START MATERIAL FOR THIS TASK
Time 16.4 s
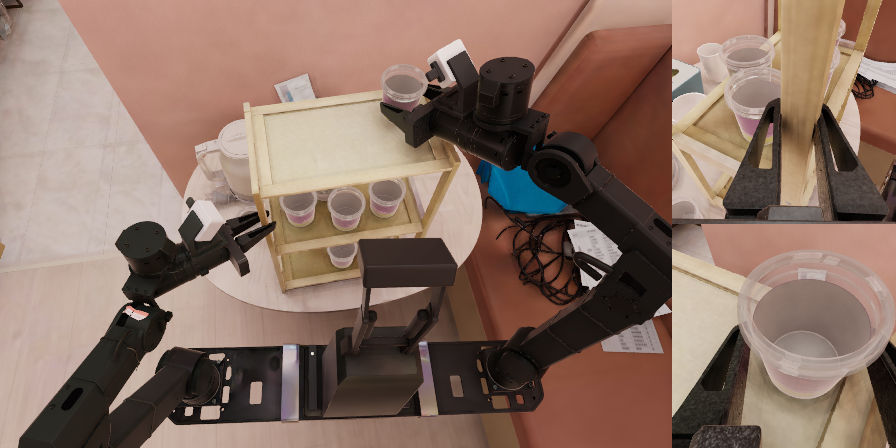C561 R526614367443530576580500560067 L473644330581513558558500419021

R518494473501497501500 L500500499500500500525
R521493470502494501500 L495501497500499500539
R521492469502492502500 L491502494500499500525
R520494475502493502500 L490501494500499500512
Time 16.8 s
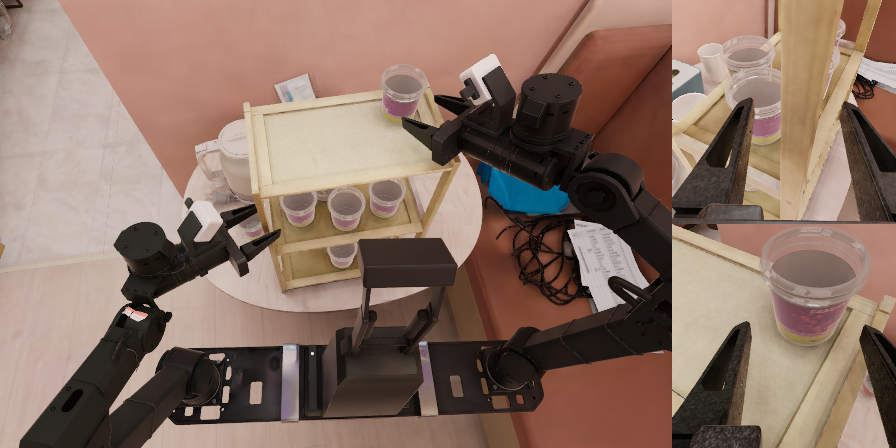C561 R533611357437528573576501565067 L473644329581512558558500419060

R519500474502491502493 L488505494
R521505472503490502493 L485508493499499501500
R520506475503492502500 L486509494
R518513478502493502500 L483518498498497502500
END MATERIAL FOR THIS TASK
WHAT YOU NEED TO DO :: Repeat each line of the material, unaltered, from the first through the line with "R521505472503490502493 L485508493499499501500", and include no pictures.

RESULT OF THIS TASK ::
Time 16.4 s
C561 R526614367443530576580500560067 L473644330581513558558500419021

R518494473501497501500 L500500499500500500525
R521493470502494501500 L495501497500499500539
R521492469502492502500 L491502494500499500525
R520494475502493502500 L490501494500499500512
Time 16.8 s
C561 R533611357437528573576501565067 L473644329581512558558500419060

R519500474502491502493 L488505494
R521505472503490502493 L485508493499499501500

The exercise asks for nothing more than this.